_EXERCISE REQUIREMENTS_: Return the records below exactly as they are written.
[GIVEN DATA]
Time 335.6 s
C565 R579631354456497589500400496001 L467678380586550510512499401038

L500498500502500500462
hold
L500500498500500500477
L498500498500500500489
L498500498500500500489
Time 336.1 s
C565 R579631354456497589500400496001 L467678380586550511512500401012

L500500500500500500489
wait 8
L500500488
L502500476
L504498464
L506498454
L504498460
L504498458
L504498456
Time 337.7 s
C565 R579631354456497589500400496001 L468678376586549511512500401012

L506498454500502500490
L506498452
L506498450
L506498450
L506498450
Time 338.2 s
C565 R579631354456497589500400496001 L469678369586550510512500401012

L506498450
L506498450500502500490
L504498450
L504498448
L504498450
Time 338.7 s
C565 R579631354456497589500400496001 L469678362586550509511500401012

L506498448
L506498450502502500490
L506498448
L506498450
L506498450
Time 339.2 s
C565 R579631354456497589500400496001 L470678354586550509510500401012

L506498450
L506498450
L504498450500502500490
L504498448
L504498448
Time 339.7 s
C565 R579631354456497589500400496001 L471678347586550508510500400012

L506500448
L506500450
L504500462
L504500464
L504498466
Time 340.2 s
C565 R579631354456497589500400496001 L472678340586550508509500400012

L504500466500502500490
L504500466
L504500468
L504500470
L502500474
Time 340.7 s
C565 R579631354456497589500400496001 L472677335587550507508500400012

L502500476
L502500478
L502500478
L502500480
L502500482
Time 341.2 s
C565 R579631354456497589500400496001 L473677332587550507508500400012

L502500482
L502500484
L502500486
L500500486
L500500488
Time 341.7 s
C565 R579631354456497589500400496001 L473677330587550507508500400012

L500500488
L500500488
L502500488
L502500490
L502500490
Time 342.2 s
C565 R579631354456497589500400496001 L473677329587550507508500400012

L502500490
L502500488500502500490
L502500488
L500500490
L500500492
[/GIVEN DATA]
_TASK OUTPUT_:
Time 335.6 s
C565 R579631354456497589500400496001 L467678380586550510512499401038

L500498500502500500462
hold
L500500498500500500477
L498500498500500500489
L498500498500500500489
Time 336.1 s
C565 R579631354456497589500400496001 L467678380586550511512500401012

L500500500500500500489
wait 8
L500500488
L502500476
L504498464
L506498454
L504498460
L504498458
L504498456
Time 337.7 s
C565 R579631354456497589500400496001 L468678376586549511512500401012

L506498454500502500490
L506498452
L506498450
L506498450
L506498450
Time 338.2 s
C565 R579631354456497589500400496001 L469678369586550510512500401012

L506498450
L506498450500502500490
L504498450
L504498448
L504498450
Time 338.7 s
C565 R579631354456497589500400496001 L469678362586550509511500401012

L506498448
L506498450502502500490
L506498448
L506498450
L506498450
Time 339.2 s
C565 R579631354456497589500400496001 L470678354586550509510500401012

L506498450
L506498450
L504498450500502500490
L504498448
L504498448
Time 339.7 s
C565 R579631354456497589500400496001 L471678347586550508510500400012

L506500448
L506500450
L504500462
L504500464
L504498466
Time 340.2 s
C565 R579631354456497589500400496001 L472678340586550508509500400012

L504500466500502500490
L504500466
L504500468
L504500470
L502500474
Time 340.7 s
C565 R579631354456497589500400496001 L472677335587550507508500400012

L502500476
L502500478
L502500478
L502500480
L502500482
Time 341.2 s
C565 R579631354456497589500400496001 L473677332587550507508500400012

L502500482
L502500484
L502500486
L500500486
L500500488
Time 341.7 s
C565 R579631354456497589500400496001 L473677330587550507508500400012

L500500488
L500500488
L502500488
L502500490
L502500490
Time 342.2 s
C565 R579631354456497589500400496001 L473677329587550507508500400012

L502500490
L502500488500502500490
L502500488
L500500490
L500500492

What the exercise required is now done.